Experimental Investigation on the Transport of Sulfide Driven by
Melt-rock Reaction in Partially Molten Peridotite
Abstract
Extraction of sulfide liquid from partially molten mantle is vital to
elucidate the cycling of metal and sulfur elements between different
geochemical circles but has not been investigated systematically. Using
the reaction couple method of laboratory experiments and theoretical
calculations, this study documents systematical variations in
lithologies and compositions of silicate minerals and melts, which are
approximately consistent with the results of
thermodynamically-constrained model. During melt-peridotite reaction,
dissolution of olivine and precipitation of new orthopyroxene produce an
orthopyroxene-rich layer between melt source and peridotite. With
increasing reaction degree, more melt is infiltrated into and reacts
with upper peridotite, which potentially enhances the concomitant upward
transport of dense sulfide droplets.

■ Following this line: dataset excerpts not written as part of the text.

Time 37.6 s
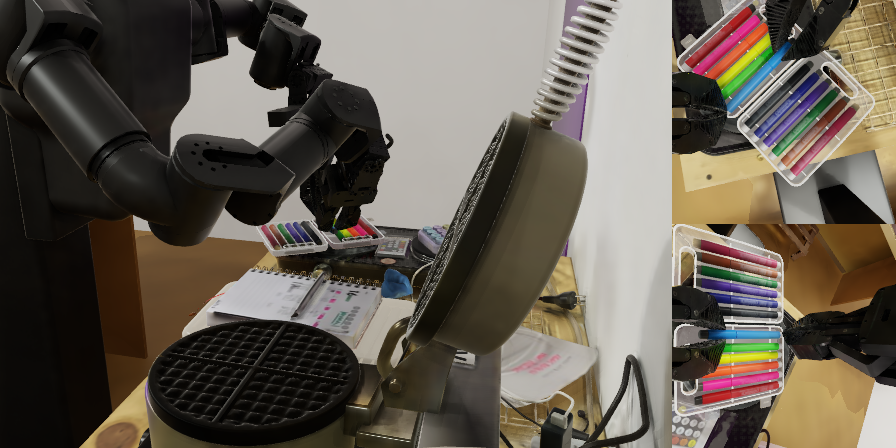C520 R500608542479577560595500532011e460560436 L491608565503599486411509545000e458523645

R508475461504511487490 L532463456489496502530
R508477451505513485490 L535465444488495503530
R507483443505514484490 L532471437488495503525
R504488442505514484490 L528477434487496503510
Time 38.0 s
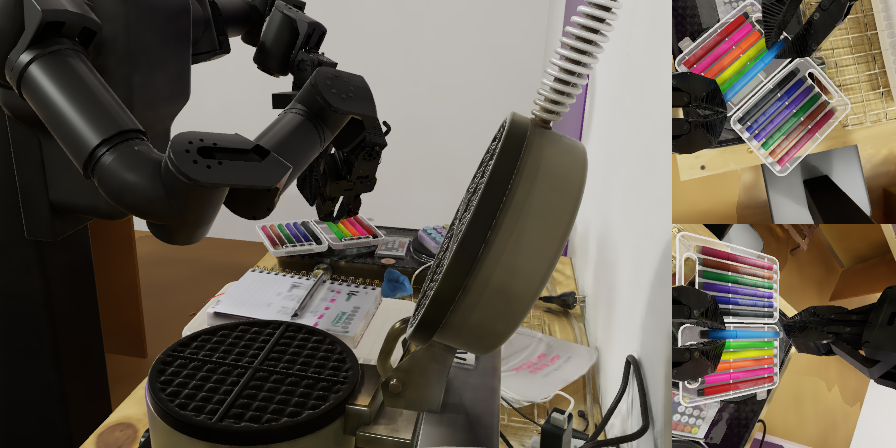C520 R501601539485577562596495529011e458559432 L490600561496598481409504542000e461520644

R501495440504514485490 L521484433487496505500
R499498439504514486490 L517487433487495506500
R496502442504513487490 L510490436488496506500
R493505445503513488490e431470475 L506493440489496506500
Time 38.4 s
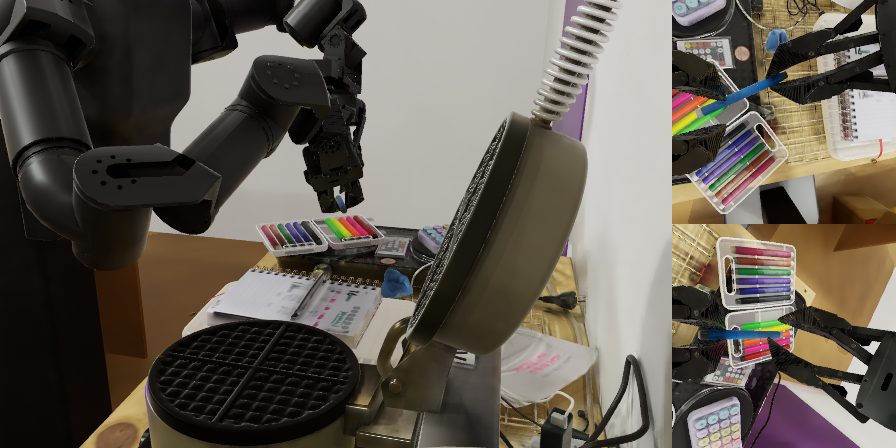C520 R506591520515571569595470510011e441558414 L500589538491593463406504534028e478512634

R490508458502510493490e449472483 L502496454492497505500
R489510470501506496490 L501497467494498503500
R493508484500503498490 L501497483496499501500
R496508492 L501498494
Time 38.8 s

Theoretical analyses suggest an
energetical focused melt flow with a high velocity (~
170.9 μm/h) around sulfide droplet through pore throat. In this energic
melt flow, we, for the first time, observed the mechanical coalescence
of sulfide droplets, and produced drag force was likely driving upward
entrainment of fine μm-scale sulfide. For coarse sulfide droplets whose
sizes are larger than the pore throat in partially molten peridotite,
their entrainment through narrow constrictions in crystal framework
seems to be physically possible only when high-degree melt-peridotite
reaction drives high porosity of peridotite and some channelized melt
flows with extremely high velocity. Hence, melt-rock reaction could
drive and enhance upward entrainment of μm- to mm-scale sulfide in the
partially molten mantle, potentially contributing to the fertilization
of the sub-continental lithospheric mantle and the endowment of
metal-bearing sulfide for the formation of magmatic sulfide deposits.